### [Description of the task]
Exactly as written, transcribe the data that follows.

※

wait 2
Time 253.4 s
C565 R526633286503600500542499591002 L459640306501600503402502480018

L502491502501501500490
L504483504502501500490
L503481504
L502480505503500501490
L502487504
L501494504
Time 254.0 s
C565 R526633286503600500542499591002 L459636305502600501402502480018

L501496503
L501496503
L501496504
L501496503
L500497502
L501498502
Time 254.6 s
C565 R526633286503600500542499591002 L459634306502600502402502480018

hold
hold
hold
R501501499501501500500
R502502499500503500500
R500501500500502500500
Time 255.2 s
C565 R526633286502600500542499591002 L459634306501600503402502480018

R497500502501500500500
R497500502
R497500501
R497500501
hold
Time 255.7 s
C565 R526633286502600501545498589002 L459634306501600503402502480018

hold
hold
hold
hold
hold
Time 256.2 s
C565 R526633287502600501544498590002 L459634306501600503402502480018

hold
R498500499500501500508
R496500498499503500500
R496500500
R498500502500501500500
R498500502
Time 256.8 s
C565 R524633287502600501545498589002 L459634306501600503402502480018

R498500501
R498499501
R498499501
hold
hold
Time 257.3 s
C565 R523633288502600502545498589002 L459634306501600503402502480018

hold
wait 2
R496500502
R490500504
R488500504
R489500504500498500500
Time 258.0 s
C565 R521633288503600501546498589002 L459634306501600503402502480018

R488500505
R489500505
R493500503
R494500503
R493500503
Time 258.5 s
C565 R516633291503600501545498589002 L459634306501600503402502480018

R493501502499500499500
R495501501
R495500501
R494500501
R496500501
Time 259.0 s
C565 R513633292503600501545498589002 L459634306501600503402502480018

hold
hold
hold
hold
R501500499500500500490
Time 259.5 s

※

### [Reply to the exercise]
wait 2
Time 253.4 s
C565 R526633286503600500542499591002 L459640306501600503402502480018

L502491502501501500490
L504483504502501500490
L503481504
L502480505503500501490
L502487504
L501494504
Time 254.0 s
C565 R526633286503600500542499591002 L459636305502600501402502480018

L501496503
L501496503
L501496504
L501496503
L500497502
L501498502
Time 254.6 s
C565 R526633286503600500542499591002 L459634306502600502402502480018

hold
hold
hold
R501501499501501500500
R502502499500503500500
R500501500500502500500
Time 255.2 s
C565 R526633286502600500542499591002 L459634306501600503402502480018

R497500502501500500500
R497500502
R497500501
R497500501
hold
Time 255.7 s
C565 R526633286502600501545498589002 L459634306501600503402502480018

hold
hold
hold
hold
hold
Time 256.2 s
C565 R526633287502600501544498590002 L459634306501600503402502480018

hold
R498500499500501500508
R496500498499503500500
R496500500
R498500502500501500500
R498500502
Time 256.8 s
C565 R524633287502600501545498589002 L459634306501600503402502480018

R498500501
R498499501
R498499501
hold
hold
Time 257.3 s
C565 R523633288502600502545498589002 L459634306501600503402502480018

hold
wait 2
R496500502
R490500504
R488500504
R489500504500498500500
Time 258.0 s
C565 R521633288503600501546498589002 L459634306501600503402502480018

R488500505
R489500505
R493500503
R494500503
R493500503
Time 258.5 s
C565 R516633291503600501545498589002 L459634306501600503402502480018

R493501502499500499500
R495501501
R495500501
R494500501
R496500501
Time 259.0 s
C565 R513633292503600501545498589002 L459634306501600503402502480018

hold
hold
hold
hold
R501500499500500500490
Time 259.5 s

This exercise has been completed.